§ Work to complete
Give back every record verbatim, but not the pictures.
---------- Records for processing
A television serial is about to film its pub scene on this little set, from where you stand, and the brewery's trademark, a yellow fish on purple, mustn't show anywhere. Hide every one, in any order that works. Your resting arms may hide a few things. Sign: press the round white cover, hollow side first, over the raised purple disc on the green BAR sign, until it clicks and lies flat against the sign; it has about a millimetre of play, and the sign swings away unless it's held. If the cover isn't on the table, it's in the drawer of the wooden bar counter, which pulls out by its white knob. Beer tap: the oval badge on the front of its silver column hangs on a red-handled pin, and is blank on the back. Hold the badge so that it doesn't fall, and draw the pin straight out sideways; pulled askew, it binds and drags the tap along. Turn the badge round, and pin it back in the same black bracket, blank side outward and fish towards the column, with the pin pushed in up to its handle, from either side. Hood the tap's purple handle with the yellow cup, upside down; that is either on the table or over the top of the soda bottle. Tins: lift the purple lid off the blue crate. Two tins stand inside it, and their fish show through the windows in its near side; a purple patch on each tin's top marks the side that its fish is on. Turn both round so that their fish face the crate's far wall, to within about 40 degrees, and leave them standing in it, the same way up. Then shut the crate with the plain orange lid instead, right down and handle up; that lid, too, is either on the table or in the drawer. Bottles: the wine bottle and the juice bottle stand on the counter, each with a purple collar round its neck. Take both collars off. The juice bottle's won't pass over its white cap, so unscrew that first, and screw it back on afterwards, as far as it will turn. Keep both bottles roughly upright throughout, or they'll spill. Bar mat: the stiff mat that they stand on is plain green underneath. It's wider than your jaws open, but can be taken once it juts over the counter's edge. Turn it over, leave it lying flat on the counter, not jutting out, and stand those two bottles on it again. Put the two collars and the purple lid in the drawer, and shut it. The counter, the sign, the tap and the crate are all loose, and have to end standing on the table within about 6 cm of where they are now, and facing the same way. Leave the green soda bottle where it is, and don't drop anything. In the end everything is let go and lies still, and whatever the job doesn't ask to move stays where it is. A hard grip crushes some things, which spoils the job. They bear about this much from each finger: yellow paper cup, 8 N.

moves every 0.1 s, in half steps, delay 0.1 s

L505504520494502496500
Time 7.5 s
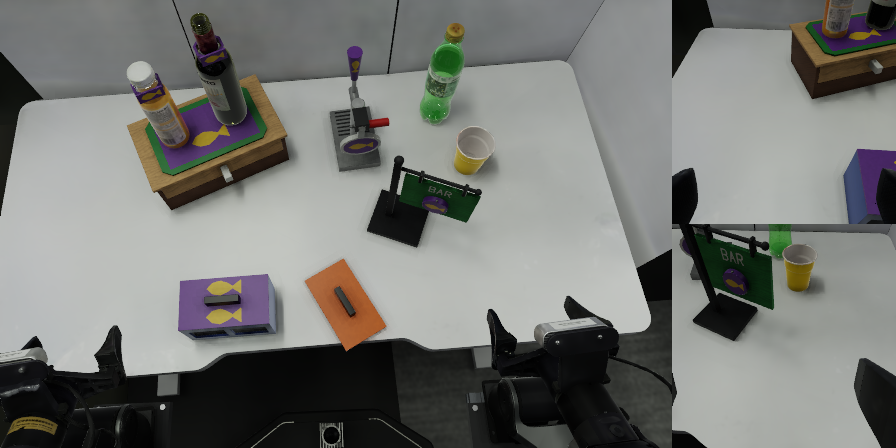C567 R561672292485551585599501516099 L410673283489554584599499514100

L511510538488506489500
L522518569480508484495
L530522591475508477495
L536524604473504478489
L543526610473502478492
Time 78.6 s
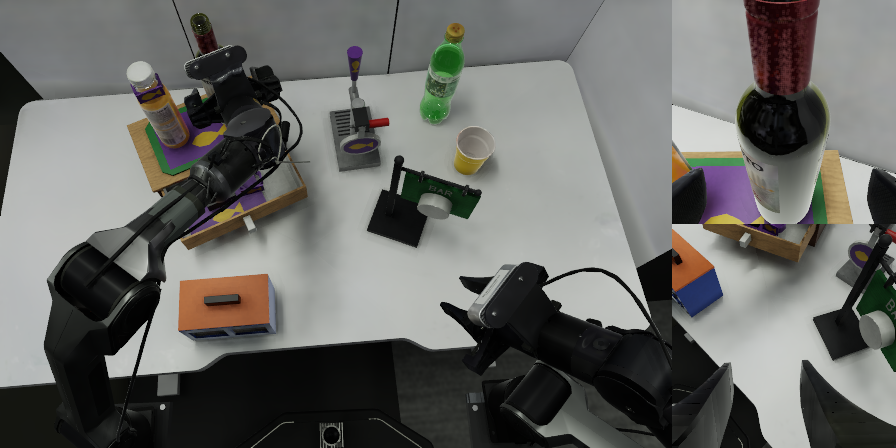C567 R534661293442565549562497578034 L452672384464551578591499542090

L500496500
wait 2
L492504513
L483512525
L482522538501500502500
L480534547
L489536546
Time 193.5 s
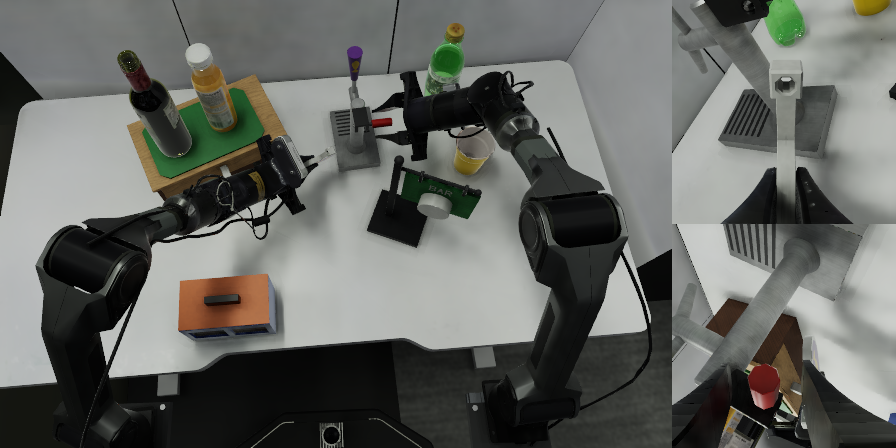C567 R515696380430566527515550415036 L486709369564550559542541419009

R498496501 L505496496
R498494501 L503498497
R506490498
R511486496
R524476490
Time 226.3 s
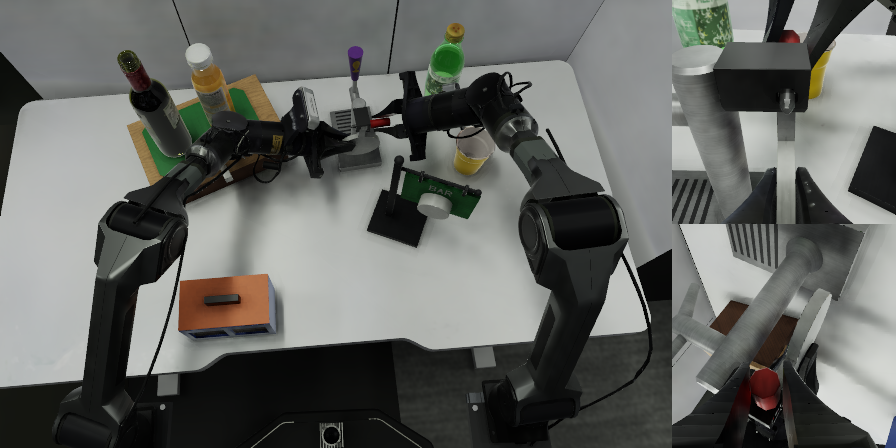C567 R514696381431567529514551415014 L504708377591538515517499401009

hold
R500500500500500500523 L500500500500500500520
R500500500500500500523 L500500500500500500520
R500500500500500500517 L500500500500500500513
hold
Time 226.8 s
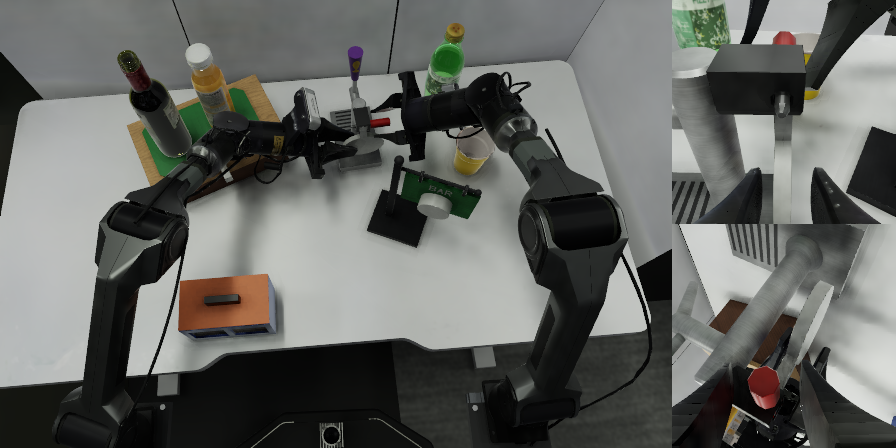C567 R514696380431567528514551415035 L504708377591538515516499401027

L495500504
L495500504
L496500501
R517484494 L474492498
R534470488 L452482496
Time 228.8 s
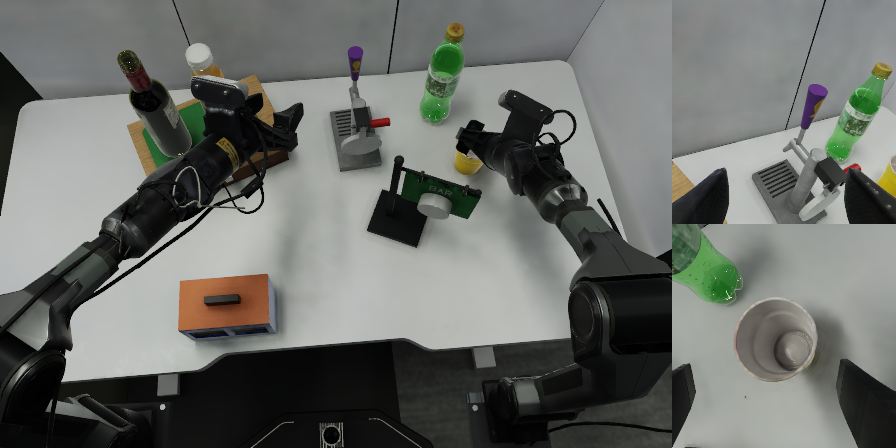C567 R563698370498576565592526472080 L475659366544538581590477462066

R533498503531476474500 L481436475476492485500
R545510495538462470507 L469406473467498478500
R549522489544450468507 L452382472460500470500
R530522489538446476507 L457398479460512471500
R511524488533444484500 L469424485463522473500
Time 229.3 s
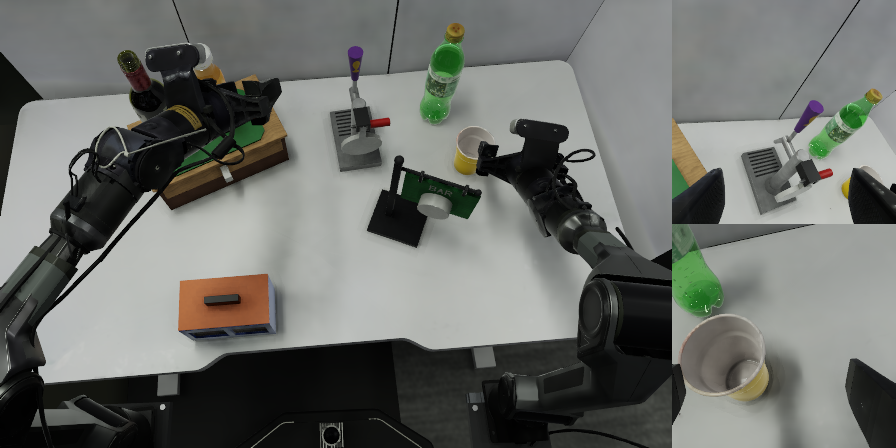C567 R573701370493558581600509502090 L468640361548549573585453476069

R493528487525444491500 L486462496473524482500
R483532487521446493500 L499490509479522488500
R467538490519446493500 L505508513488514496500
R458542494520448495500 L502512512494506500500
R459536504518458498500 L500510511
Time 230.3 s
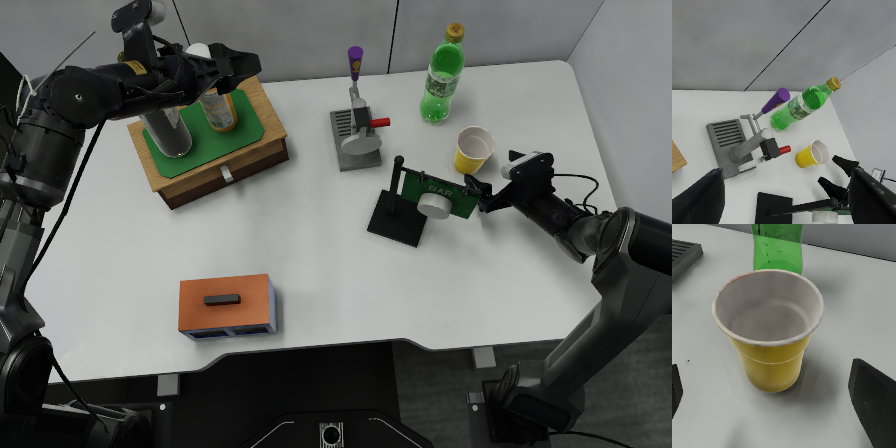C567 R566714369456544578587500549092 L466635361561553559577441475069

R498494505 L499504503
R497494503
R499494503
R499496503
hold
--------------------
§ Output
A television serial is about to film its pub scene on this little set, from where you stand, and the brewery's trademark, a yellow fish on purple, mustn't show anywhere. Hide every one, in any order that works. Your resting arms may hide a few things. Sign: press the round white cover, hollow side first, over the raised purple disc on the green BAR sign, until it clicks and lies flat against the sign; it has about a millimetre of play, and the sign swings away unless it's held. If the cover isn't on the table, it's in the drawer of the wooden bar counter, which pulls out by its white knob. Beer tap: the oval badge on the front of its silver column hangs on a red-handled pin, and is blank on the back. Hold the badge so that it doesn't fall, and draw the pin straight out sideways; pulled askew, it binds and drags the tap along. Turn the badge round, and pin it back in the same black bracket, blank side outward and fish towards the column, with the pin pushed in up to its handle, from either side. Hood the tap's purple handle with the yellow cup, upside down; that is either on the table or over the top of the soda bottle. Tins: lift the purple lid off the blue crate. Two tins stand inside it, and their fish show through the windows in its near side; a purple patch on each tin's top marks the side that its fish is on. Turn both round so that their fish face the crate's far wall, to within about 40 degrees, and leave them standing in it, the same way up. Then shut the crate with the plain orange lid instead, right down and handle up; that lid, too, is either on the table or in the drawer. Bottles: the wine bottle and the juice bottle stand on the counter, each with a purple collar round its neck. Take both collars off. The juice bottle's won't pass over its white cap, so unscrew that first, and screw it back on afterwards, as far as it will turn. Keep both bottles roughly upright throughout, or they'll spill. Bar mat: the stiff mat that they stand on is plain green underneath. It's wider than your jaws open, but can be taken once it juts over the counter's edge. Turn it over, leave it lying flat on the counter, not jutting out, and stand those two bottles on it again. Put the two collars and the purple lid in the drawer, and shut it. The counter, the sign, the tap and the crate are all loose, and have to end standing on the table within about 6 cm of where they are now, and facing the same way. Leave the green soda bottle where it is, and don't drop anything. In the end everything is let go and lies still, and whatever the job doesn't ask to move stays where it is. A hard grip crushes some things, which spoils the job. They bear about this much from each finger: yellow paper cup, 8 N.

moves every 0.1 s, in half steps, delay 0.1 s

L505504520494502496500
Time 7.5 s
C567 R561672292485551585599501516099 L410673283489554584599499514100

L511510538488506489500
L522518569480508484495
L530522591475508477495
L536524604473504478489
L543526610473502478492
Time 78.6 s
C567 R534661293442565549562497578034 L452672384464551578591499542090

L500496500
wait 2
L492504513
L483512525
L482522538501500502500
L480534547
L489536546
Time 193.5 s
C567 R515696380430566527515550415036 L486709369564550559542541419009

R498496501 L505496496
R498494501 L503498497
R506490498
R511486496
R524476490
Time 226.3 s
C567 R514696381431567529514551415014 L504708377591538515517499401009

hold
R500500500500500500523 L500500500500500500520
R500500500500500500523 L500500500500500500520
R500500500500500500517 L500500500500500500513
hold
Time 226.8 s
C567 R514696380431567528514551415035 L504708377591538515516499401027

L495500504
L495500504
L496500501
R517484494 L474492498
R534470488 L452482496
Time 228.8 s
C567 R563698370498576565592526472080 L475659366544538581590477462066

R533498503531476474500 L481436475476492485500
R545510495538462470507 L469406473467498478500
R549522489544450468507 L452382472460500470500
R530522489538446476507 L457398479460512471500
R511524488533444484500 L469424485463522473500
Time 229.3 s
C567 R573701370493558581600509502090 L468640361548549573585453476069

R493528487525444491500 L486462496473524482500
R483532487521446493500 L499490509479522488500
R467538490519446493500 L505508513488514496500
R458542494520448495500 L502512512494506500500
R459536504518458498500 L500510511
Time 230.3 s
C567 R566714369456544578587500549092 L466635361561553559577441475069

R498494505 L499504503
R497494503
R499494503
R499496503
hold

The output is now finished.